Schwimmen
Acht Medaillen für Liron Hilwerling

Warendorf -

Am Wochenende ging es für die beiden ersten Wettkampfmannschaften der Warendorfer SU in Dortmund zum ersten Mal auf der langen 50-Meter-Bahn um Qualifikationszeiten und persönliche Rekorde.

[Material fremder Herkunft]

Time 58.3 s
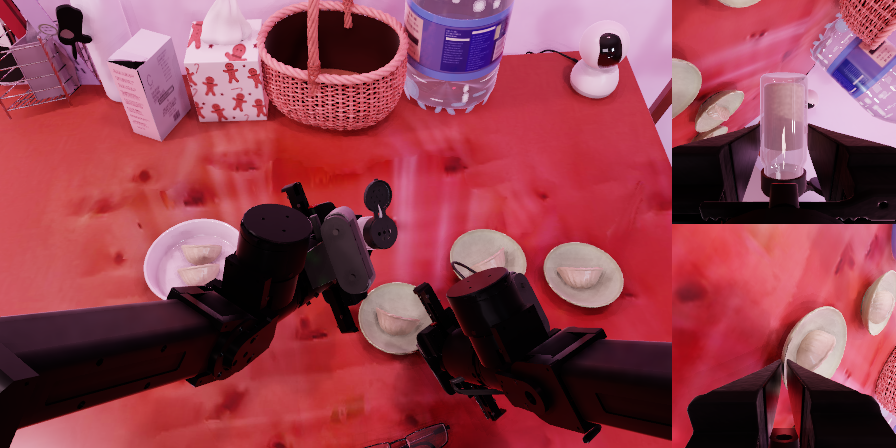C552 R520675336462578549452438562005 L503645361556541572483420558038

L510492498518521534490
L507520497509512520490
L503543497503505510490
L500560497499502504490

Dienstag, 14.02.2017, 15:02 Uhr

Die Warendorferin Theresa Reimann gewann am Wochenende beim 35. Dortmunder Schwimmfest im Jahrgang 1998 die Wettbewerbe über 100 und 200 Meter Schmetterling.
Die Warendorferin Theresa Reimann gewann am Wochenende beim 35. Dortmunder Schwimmfest im Jahrgang 1998 die Wettbewerbe über 100 und 200 Meter Schmetterling. Foto: René Penno

Beim 35. Dortmunder Schwimmfest konnten sich dabei sowohl die Einzelleistungen als auch die Mannschaftsleistung sehen lassen. Die Warendorfer erreichten trotz starker nationaler und internationaler Konkurrenz mehr als 60 Podestplatzierungen und schwammen über 100 persönliche Rekorde.

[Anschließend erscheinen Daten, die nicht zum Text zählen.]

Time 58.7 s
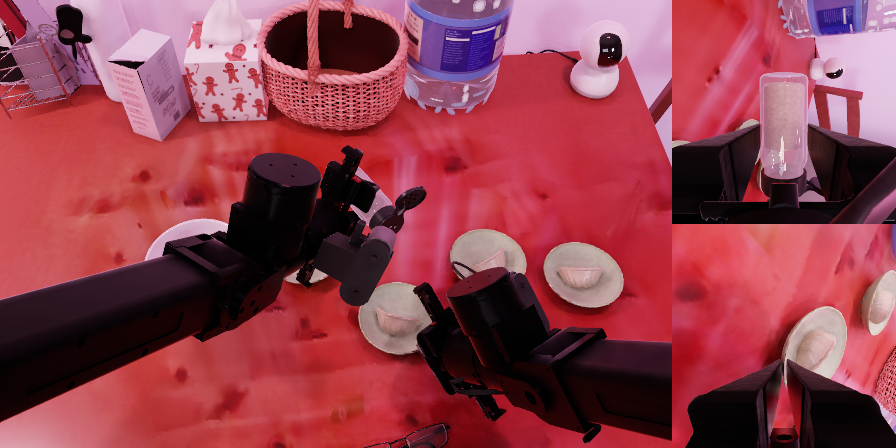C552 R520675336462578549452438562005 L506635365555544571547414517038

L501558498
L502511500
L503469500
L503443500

Erfolgreichster WSU-Athlet war in Dortmund Liron Hilwerling, der mit acht Medaillen und zeitgleich acht neuen Bestzeiten nach Warendorf zurückgekehrt ist. Besonders beeindruckend war seine Leistung auf seinen drei Paradestrecken – den Rückendistanzen. Über 50 Meter schwamm er eine herausragende Zeit von 29,21 Sekunden, über 100-Meter-Rücken benötigte Hilwerling 1:05,85 Minuten und über 200-Meter-Rücken nur 2:21,77 Minuten. Zudem gab es für ihn Gold über 50- und 100-Meter-Freistil.

Zoe Schürmann und Anna Weißen konnten auch im Ruhrgebiet im Jahrgang 2006 für Furore sorgen. Zoe Schürmann gewann die 100-Meter-Rücken in 1:24,62 Minuten und wurde Zweite über 50-Meter-Rücken und 100-Meter-Freistil. Anna Weißen gewann die Silbermedaille über 50-Meter-Freistil und 100-Meter-Rücken. Beide m haben erstmals die 800-Meter-Freistil auf der Langbahn absolviert. Anna Weißen wurde Dritte und Zoe Schürmann belegte Rang vier. Auch Jana Braun (2005) nahm die 800 Meter in Angriff. Sie positionierte sich zeitlich zwischen ihren Warendorfer Vereinskolleginnen und wurde in ihrem Jahrgang Zweite.

Bei den Herren absolvierten Maxim Giss, Lasse Henn und Niklas Mondroch (alle 2003) erstmals die 1500-Meter-Freistil. Lasse Henn setzte sich in 21:04,00 Minuten gegen seine beiden Vereinskollegen durch und wurde Dritter. Niklas Mondroch belegte Rang vier. Über 400-Meter-Freistil wurde er Zweiter.

Die weiteren Siege für die Sportunion gingen auf das Konto von Svea Lüdorff (1996) über 50, 100 und 200 Meter Brust. Sie glänzte über 200 Meter. Zum ersten Mal blieb sie mit 2:59,99 Minuten unter der Drei-Minuten Marke.

Theresa Reimann (1998) war über 100- und 200-Meter-Schmetterling nicht zu schlagen. Ihr Bruder Maximilian Reimann (1996) holte Gold über 200-Meter-Lagen.

Auch in der getrennten Mannschaftwertung der Damen beziehungsweise der Herren spiegelten sich die guten Platzierungen der einzelnen Sportler wieder. Je nach Rang in den Wertungsklassen wurden Punkte auf das Konto der WSU-Frauen und -Herren gutgeschrieben. Am Ende belegten die Frauen Rang vier und die Herren stellten sogar das stärkste Team unter den 31 angetretenen Mannschaften.